Slight changes to the general protocol for primary alcohols were made to obtain optimal yields and purity for compounds 12–17. Secondary alcohol reactions were run for 24 h at room temperature to allow the reaction to go to completion22. For the decanoic acid reactions, using 1.2 equivalents of carboxylic acid to 1 equivalent of alcohol for both primary and secondary alcohols yielded esters with a decanoic acid impurity (Figure 4). The long-chain acid is not soluble in the basic aqueous wash layers and remains in the organic layer. Other hydrophobic acids could behave similarly. This issue was solved by used a 1:1 molar ratio of decanoic acid to alcohol, which yielded pure ester products. A slightly longer reaction time (60 min) was required for the primary alcohol reaction to go to completion for the 1:1 molar ratio reaction.

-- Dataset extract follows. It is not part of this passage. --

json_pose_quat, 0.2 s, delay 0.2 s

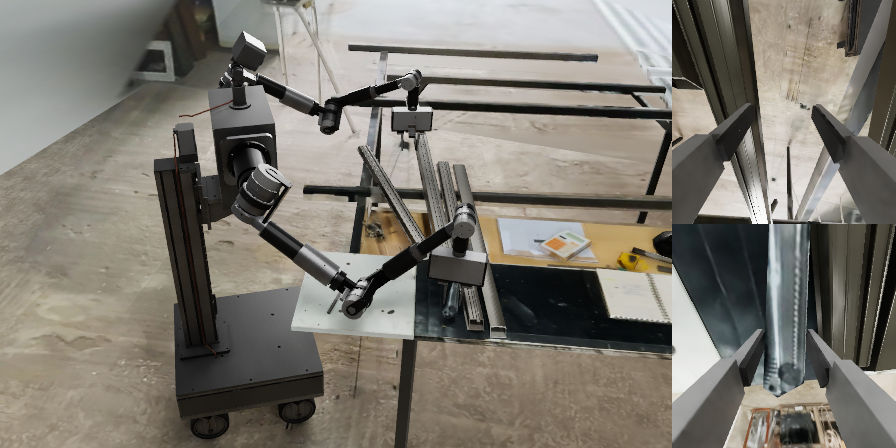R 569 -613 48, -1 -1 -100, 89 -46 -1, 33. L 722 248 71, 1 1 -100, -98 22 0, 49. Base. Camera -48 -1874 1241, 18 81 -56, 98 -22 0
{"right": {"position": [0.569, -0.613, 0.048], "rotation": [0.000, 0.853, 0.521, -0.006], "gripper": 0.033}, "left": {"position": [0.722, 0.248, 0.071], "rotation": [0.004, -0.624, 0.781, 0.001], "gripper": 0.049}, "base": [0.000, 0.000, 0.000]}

Figure 2. 1H and 13C NMR spectra for 3-methoxybenzyl cinnamate (8). The 1H NMR spectrum (A) and 13C NMR spectrum (B) of 3-methoxybenzyl cinnamate are shown with the product structure. Corresponding assignments are denoted on each spectrum and were confirmed using 1H-1H COSY, 1H-13C HSQC, and 1H-13C HMBC 2D NMR experiments. Spectra were obtained after solvent removal; no additional purification steps were used. The purity of this compound is representative of all reactions tested. Please click here to view a larger version of this figure.
Figure 3. Ester structures synthesized using the methodology. Five acids (1-5, Figure 1) were combined with either a primary or secondary alcohol (6 and 7, respectively, Figure 1). The ester structures (8-17) are shown along with the percent yield for the reaction. Reactions were monitored for loss of the alcohol by TLC (1:3 ethyl acetate/hexane). Primary alcohol reactions were run at 40 °C in a water bath for 45 min for esters 8-11 and 60 min for ester 12. Secondary alcohol reactions were run for 24 h at room temperature. For decanoic acid reactions (12 and 17), 1 molar equivalent of carboxylic acid to alcohol was used instead of 1.2 equivalents. Please click here to view a larger version of this figure.
Figure 4. 1H NMR spectra for diphenylmethyl decanoate (17) using 1:1.2 and 1:1 molar equivalents of alcohol to carboxylic acid. (A) Decanoic acid (1.2 equiv, top, or 1 equiv, bottom) was reacted with diphenylmethanol (1 equiv), EDC (1.5 equiv), and DMAP (3 equiv) in acetonitrile. The reactions were stirred at room temperature for 24 h and then the ester was isolated via the extraction and wash protocol. Residual decanoic acid remains in the product when the carboxylic acid is used in excess, as it is not soluble in the basic aqueous layer. The signal at 2.35 ppm shown in the inset indicates residual carboxylic acid in the product sample. (B) The use of a 1:1 ratio of carboxylic acid to alcohol enables a clean isolation of the ester, indicated by the loss of the signal at 2.35 ppm. Please click here to view a larger version of this figure.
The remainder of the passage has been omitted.